La tassonomia riguardo la funzione fatica, proposta da Jakobson529 e Laver530,531,

contabilizza due funzioni, in gran parte incoscienti: la gestione e il monitoramento delle interazioni. La gestione per controllare e strutturare l'interazione, come diminuire il loudness e abassare la frequenza fondamentale della voce, per esempio, facendo capire che è finito quel turno di conversazione. Un'altro modo molto interessante di gestione riguarda il rapporto fra la voce e lo spazio fra gli interattanti. Hall532, sulla prossemica, collega il loudness alla distanza fisica e interazionale tra i parlanti, considerandola a seconda delle questioni culturali e sociali. Ha definito e misurato quattro zone, distanze, interpersonali, che ha chiamato: distanza intima, personale, sociale e pubblica.

L'espressività della voce, del discorso e anche del corpo, può essere usata per controllare lo spazio fra le persone. Allora Pittam soggerisce di aggiungere alla prossemica, oltre il loudness, anche il pitch e la tassa di elocuzione.

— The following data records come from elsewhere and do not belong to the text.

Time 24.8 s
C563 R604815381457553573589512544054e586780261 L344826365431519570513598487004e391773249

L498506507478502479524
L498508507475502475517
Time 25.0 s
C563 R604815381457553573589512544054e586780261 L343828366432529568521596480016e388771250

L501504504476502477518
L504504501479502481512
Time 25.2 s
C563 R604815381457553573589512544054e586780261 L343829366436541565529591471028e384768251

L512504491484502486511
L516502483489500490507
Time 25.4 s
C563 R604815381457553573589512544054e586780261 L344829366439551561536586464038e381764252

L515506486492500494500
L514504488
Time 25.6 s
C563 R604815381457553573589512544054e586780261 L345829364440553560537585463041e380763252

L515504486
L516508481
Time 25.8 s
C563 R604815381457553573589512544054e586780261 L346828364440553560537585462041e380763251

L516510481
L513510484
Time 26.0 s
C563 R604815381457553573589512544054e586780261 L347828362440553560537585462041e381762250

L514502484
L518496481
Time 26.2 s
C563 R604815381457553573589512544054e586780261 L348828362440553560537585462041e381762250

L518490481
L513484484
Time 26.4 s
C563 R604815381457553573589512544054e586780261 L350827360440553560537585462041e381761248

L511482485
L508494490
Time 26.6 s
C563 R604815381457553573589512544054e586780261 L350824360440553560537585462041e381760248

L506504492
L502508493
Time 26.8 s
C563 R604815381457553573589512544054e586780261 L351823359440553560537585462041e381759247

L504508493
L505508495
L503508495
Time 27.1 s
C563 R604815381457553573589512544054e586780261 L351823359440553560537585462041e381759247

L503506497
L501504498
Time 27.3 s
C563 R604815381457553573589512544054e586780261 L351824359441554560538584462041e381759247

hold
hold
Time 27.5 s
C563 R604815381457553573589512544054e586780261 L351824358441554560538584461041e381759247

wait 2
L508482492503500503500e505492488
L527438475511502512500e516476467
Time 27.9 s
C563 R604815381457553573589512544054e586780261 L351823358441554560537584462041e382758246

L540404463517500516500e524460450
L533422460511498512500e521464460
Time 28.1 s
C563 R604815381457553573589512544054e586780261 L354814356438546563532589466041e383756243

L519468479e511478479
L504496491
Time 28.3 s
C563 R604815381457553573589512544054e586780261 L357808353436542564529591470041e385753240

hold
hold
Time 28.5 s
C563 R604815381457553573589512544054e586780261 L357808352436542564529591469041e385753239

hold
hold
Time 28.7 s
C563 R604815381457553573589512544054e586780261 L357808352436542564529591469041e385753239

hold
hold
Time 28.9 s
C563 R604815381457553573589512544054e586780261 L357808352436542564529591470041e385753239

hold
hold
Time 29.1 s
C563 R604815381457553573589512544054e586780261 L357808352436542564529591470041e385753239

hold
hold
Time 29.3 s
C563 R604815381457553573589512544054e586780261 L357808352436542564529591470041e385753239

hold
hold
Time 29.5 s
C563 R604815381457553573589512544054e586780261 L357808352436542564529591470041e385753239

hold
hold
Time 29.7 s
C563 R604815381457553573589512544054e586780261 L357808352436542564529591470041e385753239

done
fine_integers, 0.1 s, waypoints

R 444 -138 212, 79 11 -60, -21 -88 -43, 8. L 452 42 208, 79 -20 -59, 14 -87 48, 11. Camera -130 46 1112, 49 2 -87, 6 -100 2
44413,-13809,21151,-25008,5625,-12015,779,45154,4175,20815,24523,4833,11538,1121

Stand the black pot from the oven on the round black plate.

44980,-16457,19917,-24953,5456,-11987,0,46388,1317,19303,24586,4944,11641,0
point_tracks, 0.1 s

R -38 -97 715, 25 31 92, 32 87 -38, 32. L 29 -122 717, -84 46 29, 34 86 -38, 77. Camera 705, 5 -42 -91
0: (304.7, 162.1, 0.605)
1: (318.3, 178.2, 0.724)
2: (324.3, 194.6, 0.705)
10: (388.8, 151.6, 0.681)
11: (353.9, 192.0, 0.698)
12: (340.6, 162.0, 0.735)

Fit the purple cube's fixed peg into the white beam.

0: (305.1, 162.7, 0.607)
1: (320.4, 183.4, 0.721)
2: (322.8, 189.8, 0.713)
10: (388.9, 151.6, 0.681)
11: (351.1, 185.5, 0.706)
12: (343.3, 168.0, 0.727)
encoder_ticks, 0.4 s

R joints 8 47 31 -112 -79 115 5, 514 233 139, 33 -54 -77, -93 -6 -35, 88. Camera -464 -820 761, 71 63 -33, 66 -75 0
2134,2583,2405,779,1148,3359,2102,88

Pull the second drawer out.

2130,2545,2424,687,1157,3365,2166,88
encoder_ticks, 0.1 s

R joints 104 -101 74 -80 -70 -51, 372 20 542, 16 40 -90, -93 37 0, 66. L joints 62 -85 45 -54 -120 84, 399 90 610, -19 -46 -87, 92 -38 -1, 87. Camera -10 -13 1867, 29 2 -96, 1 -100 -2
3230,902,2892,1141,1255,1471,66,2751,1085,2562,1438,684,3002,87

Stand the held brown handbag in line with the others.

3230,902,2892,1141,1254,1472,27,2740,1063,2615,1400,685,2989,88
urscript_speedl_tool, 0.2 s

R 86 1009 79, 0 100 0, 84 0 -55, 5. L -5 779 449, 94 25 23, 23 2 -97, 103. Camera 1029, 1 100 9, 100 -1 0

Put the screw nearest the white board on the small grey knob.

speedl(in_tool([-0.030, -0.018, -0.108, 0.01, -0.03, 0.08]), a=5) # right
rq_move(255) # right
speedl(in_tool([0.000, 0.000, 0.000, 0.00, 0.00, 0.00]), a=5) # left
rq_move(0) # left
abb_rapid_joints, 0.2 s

I back-channeling sono le interiezioni vocaliche usate per stimolare e incoraggiare l'altro in suo discorso, ma anche l'opposto è corretto, se una persona non è disponibile a sentire l'altra.

529 R. Jakobson, Linguistics and Poetics, in T. Sebeok (a cura di), Style in Language, M.I.T. Press, Cambridge 1960, pp. 350-377.

530 J. Laver, Individual features in voice quality [Tesi di dottorato], University of Edinburgh, Edinburgh 1975.

531 J. Laver, The Analysis of Voice Quality: from the Classical Period to the Twentieth Century, in R.E. Asher, E.J.A. Henderson (a cura di), Towards a History of Phonetics, Edinburgh University Press, Edinburgh 1981, pp. 79–99.

532 E.T. Hall, A system for the notation of proxemic behavior, in “American anthropologist”, 1963, vol. 65, pp. 1003-1026.